IP属地 中国·北京 编辑:顾雨柔 首席经济学家论坛 时间:2025-07-09 18:32:22

连平 刘涛 马泓 王运金(连平系广开首席产业研究院院长兼首席经济学家、中国首席经济学家论坛理事长)



2025年上半年,外部环境复杂严峻,世界经济增长动能减弱,贸易壁垒陡然增多,主要经济体经济表现有所分化,通胀走势和美联储货币政策存在不确定性。我国经济总体上呈稳中有进态势,出口表现超预期,消费增速明显加快,基建投资和制造业投资平稳较快增长。下半年经济运行将面临哪些困难和挑战?如何采取针对性和有力度的措施加以应对?值得思考与讨论。

一、下半年国内经济运行中需要关注的问题与挑战

尽管下半年宏观经济政策将会更加积极有为,其力度和针对性将进一步增强,但仍应实事求是地分析国内经济运行中可能存在的不可忽视的挑战、困难和问题。

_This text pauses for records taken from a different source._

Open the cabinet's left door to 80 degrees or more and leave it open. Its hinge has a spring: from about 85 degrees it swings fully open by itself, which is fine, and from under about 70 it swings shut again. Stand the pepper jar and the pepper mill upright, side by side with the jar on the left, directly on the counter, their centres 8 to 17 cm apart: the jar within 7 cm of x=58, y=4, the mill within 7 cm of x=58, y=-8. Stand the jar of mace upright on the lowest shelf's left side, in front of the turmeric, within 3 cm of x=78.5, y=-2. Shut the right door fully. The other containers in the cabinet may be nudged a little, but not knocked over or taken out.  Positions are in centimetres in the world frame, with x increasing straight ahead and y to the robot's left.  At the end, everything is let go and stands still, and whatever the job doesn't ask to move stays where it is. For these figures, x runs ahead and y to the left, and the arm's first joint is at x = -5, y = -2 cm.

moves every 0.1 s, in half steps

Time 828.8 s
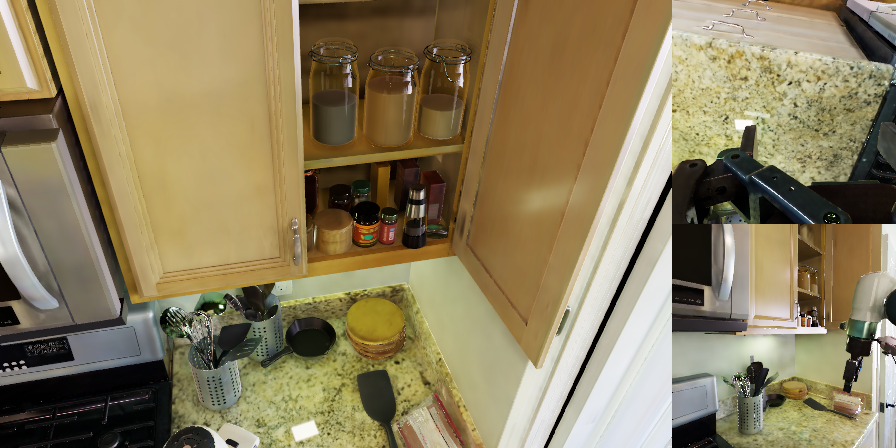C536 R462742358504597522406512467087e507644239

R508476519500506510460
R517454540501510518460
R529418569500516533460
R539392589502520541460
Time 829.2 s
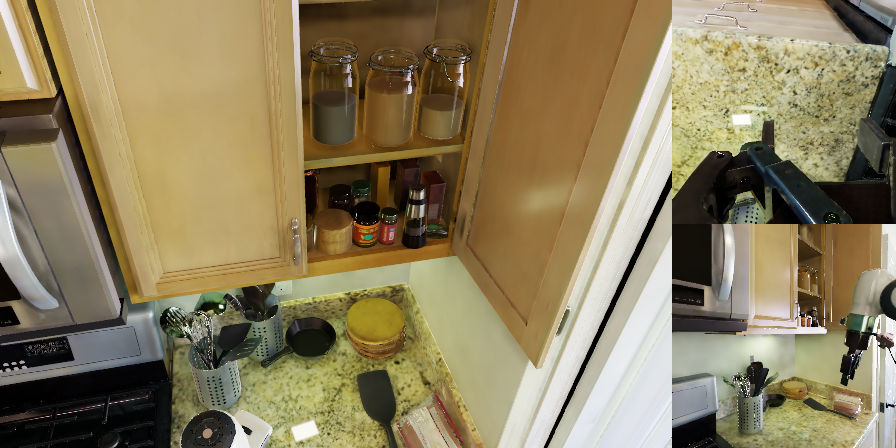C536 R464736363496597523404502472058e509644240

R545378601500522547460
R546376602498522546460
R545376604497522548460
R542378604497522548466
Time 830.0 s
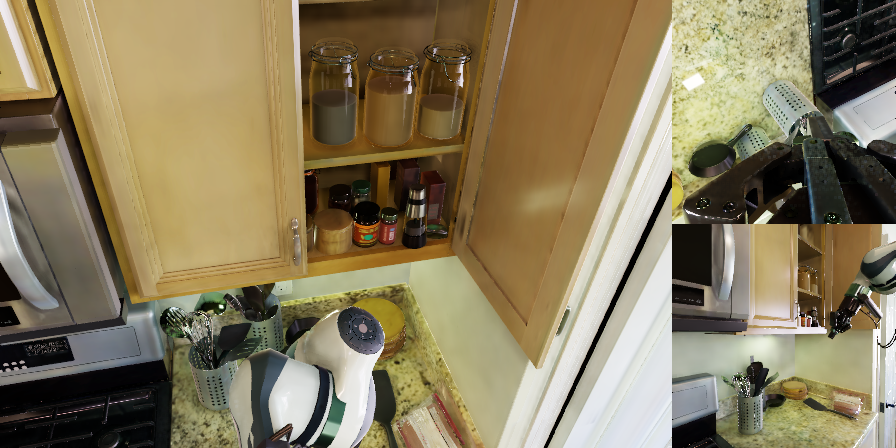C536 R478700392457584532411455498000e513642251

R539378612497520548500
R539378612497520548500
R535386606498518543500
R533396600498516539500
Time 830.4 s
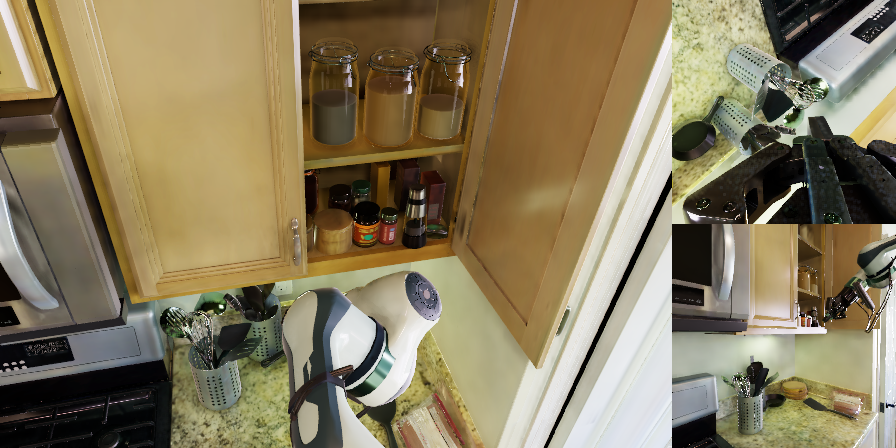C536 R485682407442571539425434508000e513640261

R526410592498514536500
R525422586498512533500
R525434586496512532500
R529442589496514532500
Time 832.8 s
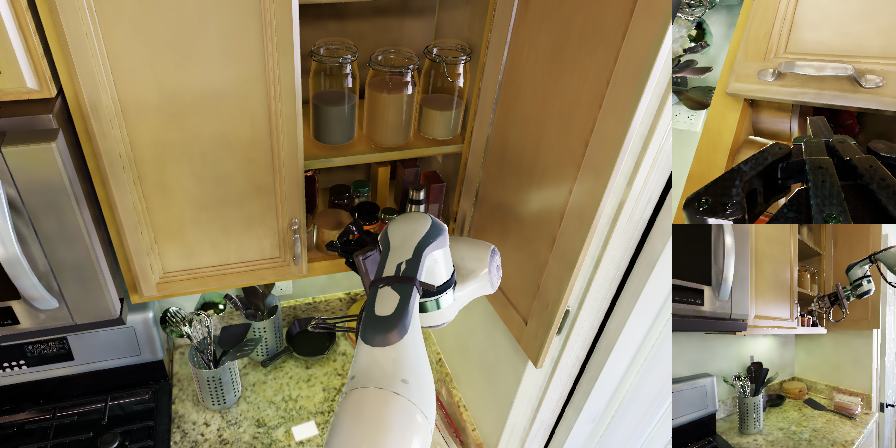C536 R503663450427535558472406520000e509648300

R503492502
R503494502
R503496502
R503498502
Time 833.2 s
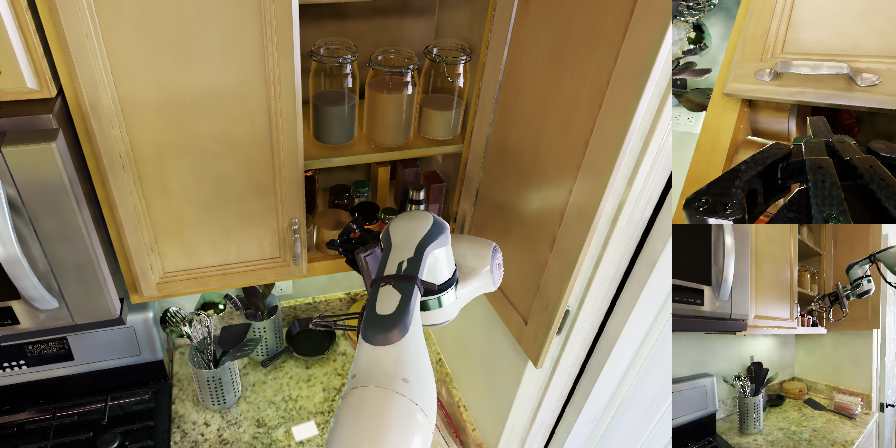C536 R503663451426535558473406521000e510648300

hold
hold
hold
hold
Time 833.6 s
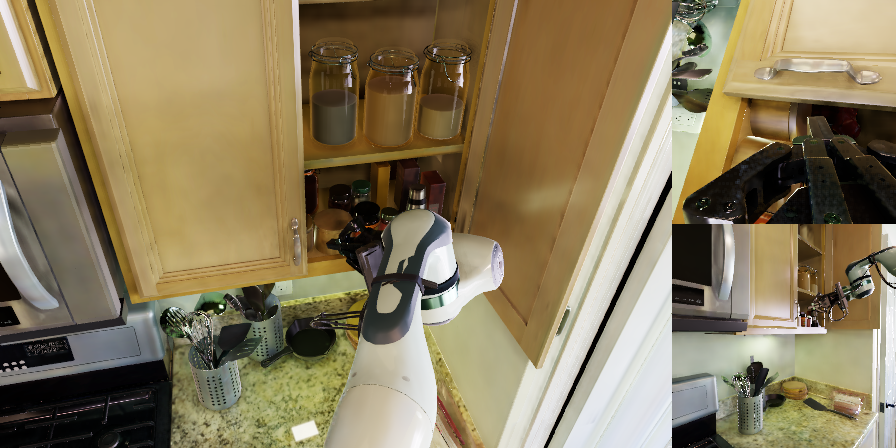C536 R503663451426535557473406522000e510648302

下半年,房地产市场底部徘徊将拖累内需释放与信心修复,仍是经济运行中最重要的负面影响因素。一方面,房地产市场基本面依旧比较脆弱,相关需求持续低速二季度以来,房地产市场景气再度回落,房地产销售边际放缓。截至6月中下旬,30个大中城市商品房销售面积当月同比下跌超过10%,连续3个月下跌。全国商品房库销比再度回升至6.5左右的相对高位,包括部分一线城市在内房价环比转跌或跌幅扩大。中长期结构性因素和短期居民财富效应减弱导致商品房市场止跌走稳压力加大。另一方面,房地产市场风险依然存在,主要体现为房地产开发商的流动性紧张。因房地产市场整体仍处于收缩状态,大部分开发商年化销售能力持续下降,经营性现金流减少导致现金流压力仍处于高压水平,其中有一半的上市房企现金短债比不到1。国内头部前二十房企中绝大部分开发商,其年化销售额仍在下行过程中,流动性压力仍是拖累房地产投资的最主要因素。下半年房企偿债压力依然不小,房企债券到期偿还规模约1756亿元,较上半年多增约178亿元,较去年同期多增约274亿元;还本付息规模大约占整体到位资金的20%,这意味着房企仍需要通过各种融资渠道解决偿债压力,尝试扩张投资的意愿较弱。“白名单”贷款项目资金的主要功能是稳定房企存量债务置换及利息成本减少,并非直接作用于新增开发投资项目。长期工程建设能力仍受制于房企整体到位资金减少而较弱。由于房价依然,房地产开发商还面临存量资产减值的风险,预计全年上市房企资产减值规模超过千亿元。下半年,部分经营困难的房企仍可能会选择主动削减资产负债表;即便如此,仍无法确保个别主体不出现暴雷的状况。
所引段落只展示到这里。